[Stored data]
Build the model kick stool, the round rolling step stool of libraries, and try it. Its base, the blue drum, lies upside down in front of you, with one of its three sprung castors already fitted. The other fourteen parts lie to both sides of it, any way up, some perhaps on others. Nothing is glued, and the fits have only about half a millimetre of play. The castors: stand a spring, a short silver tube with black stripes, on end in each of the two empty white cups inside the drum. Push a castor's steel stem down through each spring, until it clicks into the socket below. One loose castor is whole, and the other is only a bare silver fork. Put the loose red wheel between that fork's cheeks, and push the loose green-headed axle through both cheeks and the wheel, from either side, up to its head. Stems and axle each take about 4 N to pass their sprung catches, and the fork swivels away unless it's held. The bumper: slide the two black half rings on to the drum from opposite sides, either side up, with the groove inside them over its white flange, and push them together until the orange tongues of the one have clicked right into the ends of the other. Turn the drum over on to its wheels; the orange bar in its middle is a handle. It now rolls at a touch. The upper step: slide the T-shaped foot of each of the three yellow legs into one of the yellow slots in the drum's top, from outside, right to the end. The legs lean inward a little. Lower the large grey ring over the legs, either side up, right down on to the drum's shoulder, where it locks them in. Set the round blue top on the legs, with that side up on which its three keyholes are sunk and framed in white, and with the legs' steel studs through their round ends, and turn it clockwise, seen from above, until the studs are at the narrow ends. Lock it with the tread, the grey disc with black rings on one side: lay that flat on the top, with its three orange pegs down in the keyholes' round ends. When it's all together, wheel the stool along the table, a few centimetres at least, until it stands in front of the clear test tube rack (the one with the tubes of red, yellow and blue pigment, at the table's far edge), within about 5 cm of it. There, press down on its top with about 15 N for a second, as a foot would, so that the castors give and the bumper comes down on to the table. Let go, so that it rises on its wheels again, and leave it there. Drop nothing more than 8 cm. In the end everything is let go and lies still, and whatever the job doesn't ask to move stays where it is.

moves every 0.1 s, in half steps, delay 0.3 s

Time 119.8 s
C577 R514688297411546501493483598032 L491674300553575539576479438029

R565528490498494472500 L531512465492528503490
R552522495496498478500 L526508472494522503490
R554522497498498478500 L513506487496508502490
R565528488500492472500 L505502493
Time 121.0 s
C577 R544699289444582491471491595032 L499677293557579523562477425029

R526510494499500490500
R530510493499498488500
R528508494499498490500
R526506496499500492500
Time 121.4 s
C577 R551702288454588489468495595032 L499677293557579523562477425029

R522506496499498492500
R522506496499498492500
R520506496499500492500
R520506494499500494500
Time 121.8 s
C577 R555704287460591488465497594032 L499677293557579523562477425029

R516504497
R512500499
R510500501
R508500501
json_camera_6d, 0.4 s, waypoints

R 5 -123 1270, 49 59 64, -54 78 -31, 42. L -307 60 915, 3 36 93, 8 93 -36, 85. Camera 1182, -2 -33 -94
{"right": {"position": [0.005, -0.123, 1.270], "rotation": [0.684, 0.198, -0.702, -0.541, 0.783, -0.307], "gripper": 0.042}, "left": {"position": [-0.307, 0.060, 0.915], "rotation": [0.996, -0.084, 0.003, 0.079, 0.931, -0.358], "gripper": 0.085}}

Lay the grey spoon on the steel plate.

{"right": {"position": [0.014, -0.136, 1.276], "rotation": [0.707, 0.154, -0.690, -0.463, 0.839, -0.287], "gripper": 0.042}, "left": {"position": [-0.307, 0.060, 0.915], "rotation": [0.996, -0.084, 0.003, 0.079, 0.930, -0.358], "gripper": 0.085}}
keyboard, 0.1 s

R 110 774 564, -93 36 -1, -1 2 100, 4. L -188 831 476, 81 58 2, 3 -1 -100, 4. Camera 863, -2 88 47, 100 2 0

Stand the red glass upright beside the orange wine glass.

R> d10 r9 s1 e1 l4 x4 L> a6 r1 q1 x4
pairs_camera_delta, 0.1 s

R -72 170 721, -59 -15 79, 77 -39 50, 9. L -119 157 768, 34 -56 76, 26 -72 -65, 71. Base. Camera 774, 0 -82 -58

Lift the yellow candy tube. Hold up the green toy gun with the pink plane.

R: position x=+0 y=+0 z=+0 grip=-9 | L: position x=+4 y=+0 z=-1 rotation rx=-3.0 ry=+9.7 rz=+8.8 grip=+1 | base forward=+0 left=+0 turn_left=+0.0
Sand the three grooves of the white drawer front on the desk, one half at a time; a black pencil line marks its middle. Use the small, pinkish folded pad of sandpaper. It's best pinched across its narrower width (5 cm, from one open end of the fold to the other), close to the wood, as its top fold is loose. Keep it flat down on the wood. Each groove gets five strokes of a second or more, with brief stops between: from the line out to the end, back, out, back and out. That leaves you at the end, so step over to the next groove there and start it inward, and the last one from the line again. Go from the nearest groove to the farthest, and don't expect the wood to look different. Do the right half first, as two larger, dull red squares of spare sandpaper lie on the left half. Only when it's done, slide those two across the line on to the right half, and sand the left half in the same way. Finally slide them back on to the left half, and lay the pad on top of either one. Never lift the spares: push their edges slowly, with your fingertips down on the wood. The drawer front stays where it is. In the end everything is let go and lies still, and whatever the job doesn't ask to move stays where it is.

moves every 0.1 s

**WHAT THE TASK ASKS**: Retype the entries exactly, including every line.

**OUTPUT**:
Build the model kick stool, the round rolling step stool of libraries, and try it. Its base, the blue drum, lies upside down in front of you, with one of its three sprung castors already fitted. The other fourteen parts lie to both sides of it, any way up, some perhaps on others. Nothing is glued, and the fits have only about half a millimetre of play. The castors: stand a spring, a short silver tube with black stripes, on end in each of the two empty white cups inside the drum. Push a castor's steel stem down through each spring, until it clicks into the socket below. One loose castor is whole, and the other is only a bare silver fork. Put the loose red wheel between that fork's cheeks, and push the loose green-headed axle through both cheeks and the wheel, from either side, up to its head. Stems and axle each take about 4 N to pass their sprung catches, and the fork swivels away unless it's held. The bumper: slide the two black half rings on to the drum from opposite sides, either side up, with the groove inside them over its white flange, and push them together until the orange tongues of the one have clicked right into the ends of the other. Turn the drum over on to its wheels; the orange bar in its middle is a handle. It now rolls at a touch. The upper step: slide the T-shaped foot of each of the three yellow legs into one of the yellow slots in the drum's top, from outside, right to the end. The legs lean inward a little. Lower the large grey ring over the legs, either side up, right down on to the drum's shoulder, where it locks them in. Set the round blue top on the legs, with that side up on which its three keyholes are sunk and framed in white, and with the legs' steel studs through their round ends, and turn it clockwise, seen from above, until the studs are at the narrow ends. Lock it with the tread, the grey disc with black rings on one side: lay that flat on the top, with its three orange pegs down in the keyholes' round ends. When it's all together, wheel the stool along the table, a few centimetres at least, until it stands in front of the clear test tube rack (the one with the tubes of red, yellow and blue pigment, at the table's far edge), within about 5 cm of it. There, press down on its top with about 15 N for a second, as a foot would, so that the castors give and the bumper comes down on to the table. Let go, so that it rises on its wheels again, and leave it there. Drop nothing more than 8 cm. In the end everything is let go and lies still, and whatever the job doesn't ask to move stays where it is.

moves every 0.1 s, in half steps, delay 0.3 s

Time 119.8 s
C577 R514688297411546501493483598032 L491674300553575539576479438029

R565528490498494472500 L531512465492528503490
R552522495496498478500 L526508472494522503490
R554522497498498478500 L513506487496508502490
R565528488500492472500 L505502493
Time 121.0 s
C577 R544699289444582491471491595032 L499677293557579523562477425029

R526510494499500490500
R530510493499498488500
R528508494499498490500
R526506496499500492500
Time 121.4 s
C577 R551702288454588489468495595032 L499677293557579523562477425029

R522506496499498492500
R522506496499498492500
R520506496499500492500
R520506494499500494500
Time 121.8 s
C577 R555704287460591488465497594032 L499677293557579523562477425029

R516504497
R512500499
R510500501
R508500501
json_camera_6d, 0.4 s, waypoints

R 5 -123 1270, 49 59 64, -54 78 -31, 42. L -307 60 915, 3 36 93, 8 93 -36, 85. Camera 1182, -2 -33 -94
{"right": {"position": [0.005, -0.123, 1.270], "rotation": [0.684, 0.198, -0.702, -0.541, 0.783, -0.307], "gripper": 0.042}, "left": {"position": [-0.307, 0.060, 0.915], "rotation": [0.996, -0.084, 0.003, 0.079, 0.931, -0.358], "gripper": 0.085}}

Lay the grey spoon on the steel plate.

{"right": {"position": [0.014, -0.136, 1.276], "rotation": [0.707, 0.154, -0.690, -0.463, 0.839, -0.287], "gripper": 0.042}, "left": {"position": [-0.307, 0.060, 0.915], "rotation": [0.996, -0.084, 0.003, 0.079, 0.930, -0.358], "gripper": 0.085}}
keyboard, 0.1 s

R 110 774 564, -93 36 -1, -1 2 100, 4. L -188 831 476, 81 58 2, 3 -1 -100, 4. Camera 863, -2 88 47, 100 2 0

Stand the red glass upright beside the orange wine glass.

R> d10 r9 s1 e1 l4 x4 L> a6 r1 q1 x4
pairs_camera_delta, 0.1 s

R -72 170 721, -59 -15 79, 77 -39 50, 9. L -119 157 768, 34 -56 76, 26 -72 -65, 71. Base. Camera 774, 0 -82 -58

Lift the yellow candy tube. Hold up the green toy gun with the pink plane.

R: position x=+0 y=+0 z=+0 grip=-9 | L: position x=+4 y=+0 z=-1 rotation rx=-3.0 ry=+9.7 rz=+8.8 grip=+1 | base forward=+0 left=+0 turn_left=+0.0
Sand the three grooves of the white drawer front on the desk, one half at a time; a black pencil line marks its middle. Use the small, pinkish folded pad of sandpaper. It's best pinched across its narrower width (5 cm, from one open end of the fold to the other), close to the wood, as its top fold is loose. Keep it flat down on the wood. Each groove gets five strokes of a second or more, with brief stops between: from the line out to the end, back, out, back and out. That leaves you at the end, so step over to the next groove there and start it inward, and the last one from the line again. Go from the nearest groove to the farthest, and don't expect the wood to look different. Do the right half first, as two larger, dull red squares of spare sandpaper lie on the left half. Only when it's done, slide those two across the line on to the right half, and sand the left half in the same way. Finally slide them back on to the left half, and lay the pad on top of either one. Never lift the spares: push their edges slowly, with your fingertips down on the wood. The drawer front stays where it is. In the end everything is let go and lies still, and whatever the job doesn't ask to move stays where it is.

moves every 0.1 s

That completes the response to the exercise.